Method according to any one of claims 1 to 5, wherein the solvent (iii) of step (a) or the solvent of the phosgenation solution of step (a) is selected from THF, CHCI ₃ , CH ₂ CI ₂ , toluene, dioxane, benzene or any combination thereof.

7. Process according to any one of claims 1 to 6, wherein the solvent (iii) of step (a) is THF / DCM and / or the solvent of the phosgenation solution of step (a) is DCM.

8. Process according to any one of claims 1 to 7, wherein the moles of phosgene from the phosgenation agent are in an equimolar amount with respect to the amino groups of the polymer (i).

9. Method according to any of claims 1 to 8, wherein step (b) is carried out at a temperature between -30 ° C and 80 ° C, more preferably between 0 ° C and 30 ° C.

10. The method according to any one of claims 1 to 9, wherein the aminated polymer of step (a) is selected from the list comprising aminated polyepichlorohydrin, aminated polyethylene glycol, aminated polyvinyl pyrrolidone, aminated polyvinyl chloride, aminated polyacrylate, aminated polyalkylacrylate, polystyrene aminated, aminoalkylated or aminochlorinated and any of its copolymers.
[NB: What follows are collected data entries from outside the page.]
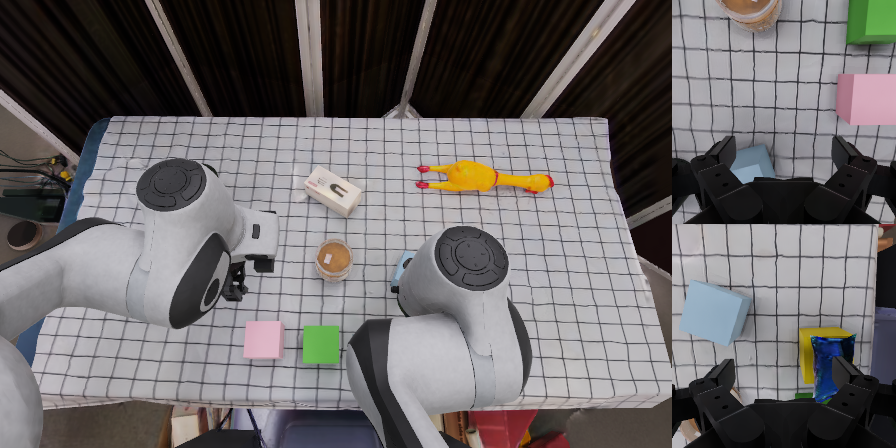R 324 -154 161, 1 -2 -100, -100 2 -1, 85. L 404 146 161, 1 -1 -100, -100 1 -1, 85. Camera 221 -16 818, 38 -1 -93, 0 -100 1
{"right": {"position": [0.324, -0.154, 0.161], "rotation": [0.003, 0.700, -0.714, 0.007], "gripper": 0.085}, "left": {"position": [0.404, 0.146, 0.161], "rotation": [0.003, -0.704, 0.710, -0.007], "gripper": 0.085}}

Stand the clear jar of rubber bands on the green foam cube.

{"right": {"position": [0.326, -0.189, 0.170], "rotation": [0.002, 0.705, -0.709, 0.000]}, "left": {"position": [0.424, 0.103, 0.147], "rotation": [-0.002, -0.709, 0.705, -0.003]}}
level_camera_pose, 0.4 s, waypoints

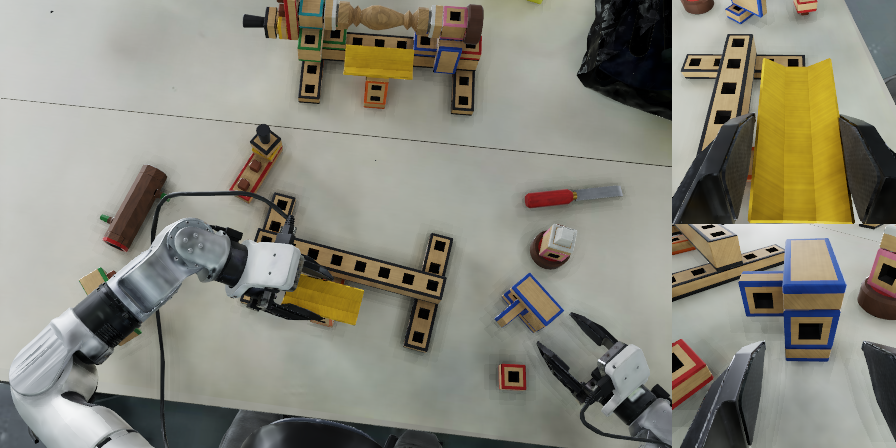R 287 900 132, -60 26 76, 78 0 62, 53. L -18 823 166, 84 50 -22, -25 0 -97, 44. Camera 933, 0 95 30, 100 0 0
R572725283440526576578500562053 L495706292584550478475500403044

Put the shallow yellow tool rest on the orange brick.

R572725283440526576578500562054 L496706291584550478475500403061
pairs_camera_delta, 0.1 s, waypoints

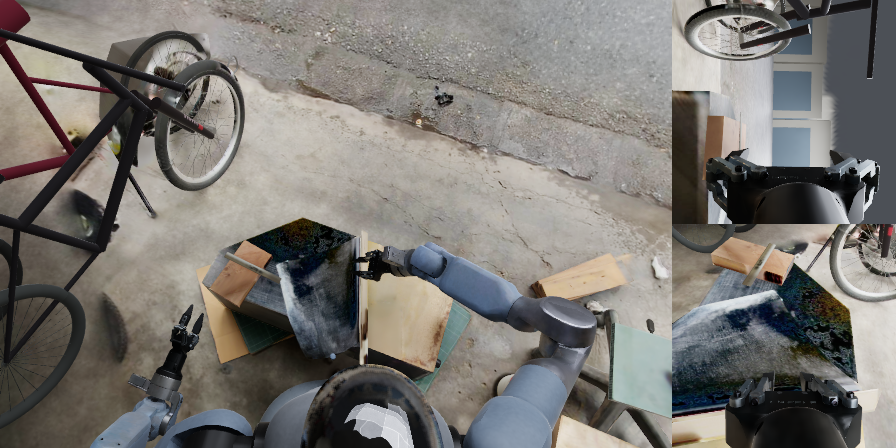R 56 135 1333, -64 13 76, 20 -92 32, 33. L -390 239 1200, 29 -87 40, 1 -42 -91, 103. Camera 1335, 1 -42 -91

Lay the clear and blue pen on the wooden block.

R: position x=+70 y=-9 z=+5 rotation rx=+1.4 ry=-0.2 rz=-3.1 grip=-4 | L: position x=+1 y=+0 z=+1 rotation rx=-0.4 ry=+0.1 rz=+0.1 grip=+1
1 1. Process for obtaining functionalized linear polymers comprising the reaction between a polymer with isocyanate groups in its side chains obtained by the method described according to any of claims 1 to 10 and a reagent containing a group with active hydrogens selected from amine groups, alcohols, thiols or carboxylic acid.

12. Method of obtaining a linear polymer with urea groups in its side chains, wherein said process comprises:

to. obtaining a polymer with isocyanate groups in its side chains by the method described according to any one of claims 1 to 10;

b. dissolve the polymer obtained in (a) in a neutral solvent and add an amine at a temperature between 0 ° C and 120 ° C for a time between 10 mn and 2 h;

C. precipitate the polymer obtained in (b); Y

d. purify the polymer obtained in (c) by three dissolution-precipitation cycles.